Discipline in Schools

I really believe in discipline. I was a strong disciplinarian. I believe if you’ve got discipline you can teach anything. But you have to be consistent and fair. I probably was the last person who swatted a kid at school. When the Board made that policy, I probably swatted a kid two or three hours before that. I swatted the kid, but I always had a witness. My belief was “I gave you a swat because you needed it.” My question was then “Tell me why you got that swat?” And they would tell me why.

You may recall once I had a list in the newspaper of all my paddles. I always gave the kids a chance to pick the paddle. Their choice. And sometimes, when I swatted, I’d give them just a tap. I knew when they needed a swat. I had an old saying with the kids, “I’m not going to give you a swat today. I’m not in the mood to swat you. You owe me a swat.” To this day I have kids remind me “You never gave me that swat.” And I tell them, “I know, but that wasn’t my purpose!” You find ways to discipline kids. But they all feel that I was fair. Now they see it. Did I keep everybody happy? Nope! My first year I thought I would have 100% support with everything I did. That’s the biggest mistake you make. I learned later on that I can keep you happy today, but I won’t keep you happy tomorrow. 50% will be happy either way. So I learned that I will do what is best for the kid, not for me. I could deal with any parent.

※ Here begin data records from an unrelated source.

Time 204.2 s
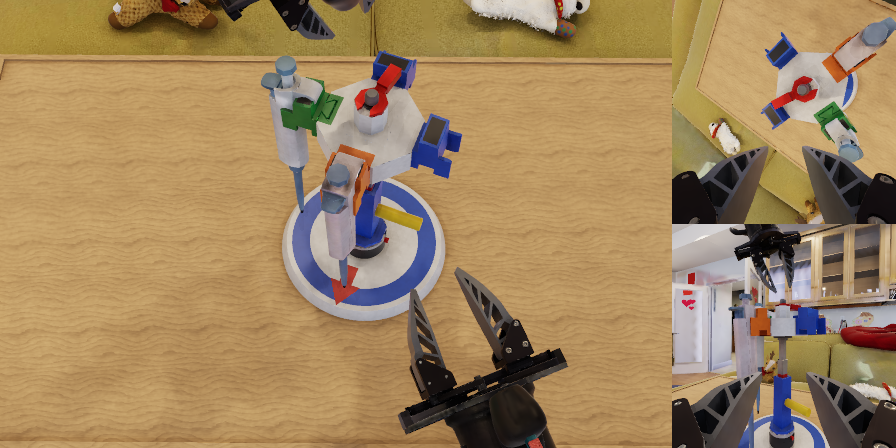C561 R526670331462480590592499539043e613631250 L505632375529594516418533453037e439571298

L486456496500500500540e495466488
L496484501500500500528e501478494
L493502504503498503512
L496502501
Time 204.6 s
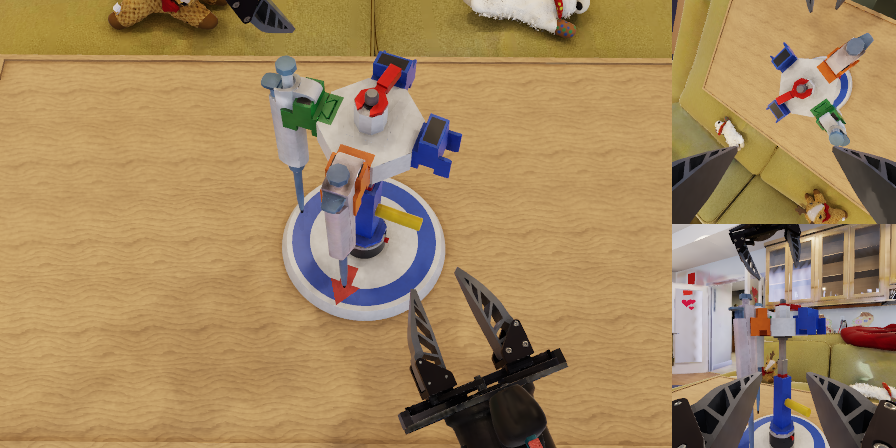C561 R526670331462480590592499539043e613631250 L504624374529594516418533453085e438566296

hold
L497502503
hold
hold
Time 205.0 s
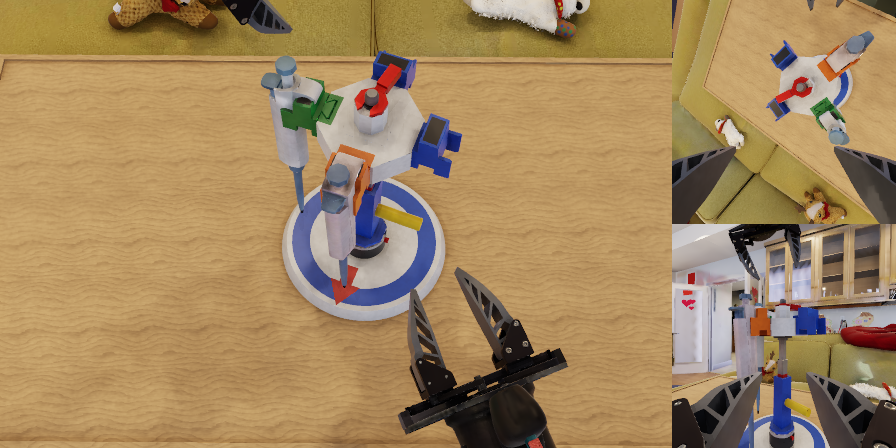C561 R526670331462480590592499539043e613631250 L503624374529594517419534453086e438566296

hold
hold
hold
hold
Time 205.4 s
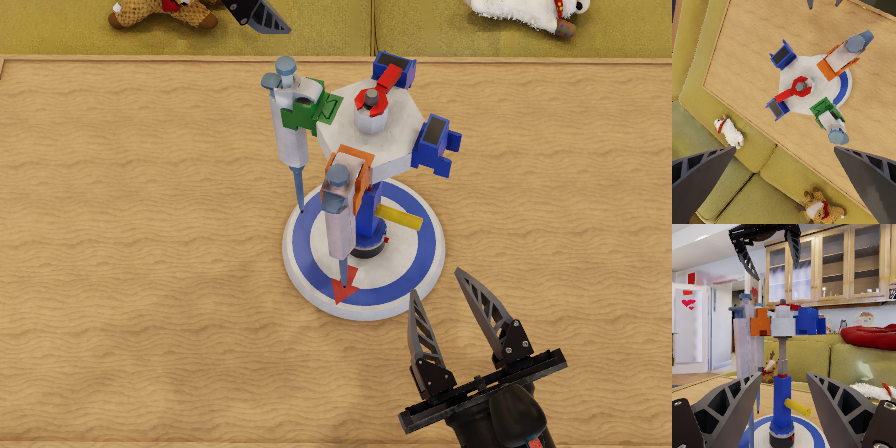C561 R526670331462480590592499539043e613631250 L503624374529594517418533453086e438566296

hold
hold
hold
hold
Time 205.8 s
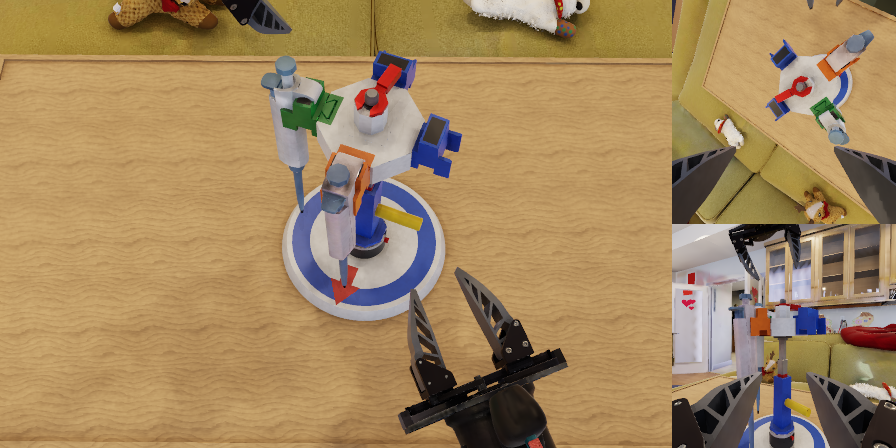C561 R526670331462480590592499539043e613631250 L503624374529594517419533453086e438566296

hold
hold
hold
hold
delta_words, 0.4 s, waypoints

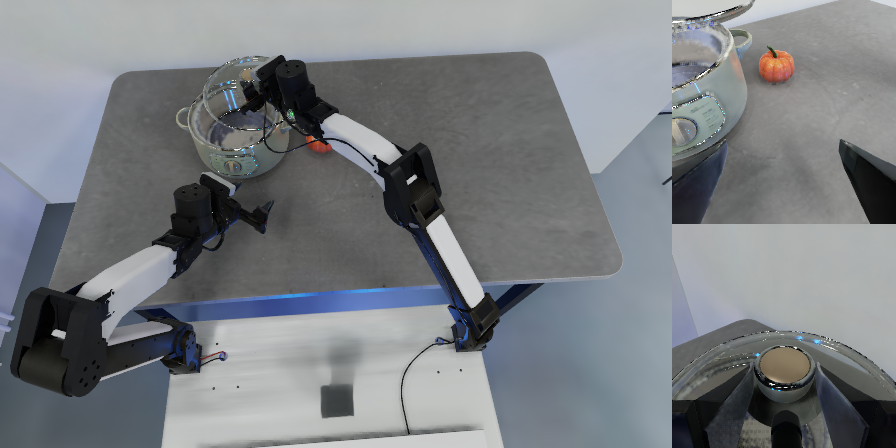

We had some tough kids. But we had a good superintendent, Dr. Skaggs, and the Board. We worked together well. They didn’t get too involved. The superintendent let us run our schools unless we messed up, which we very seldom did because we knew what we needed to do. And the community has grown. You can see the number of schools we have. I feel that we need more minority teachers, but they are hard to find. I used to go recruiting all over for the district. Dr. Skaggs would send me and make sure I had an opportunity to hire minorities if I could find them. But there were very few. I think the last year, when I left Mesquite in the year 2000, I think I had about half my staff who were minority. But you had to be qualified and believe in my philosophy that you teach all kids the same—I don’t care who they were or what they wore, they’re all human.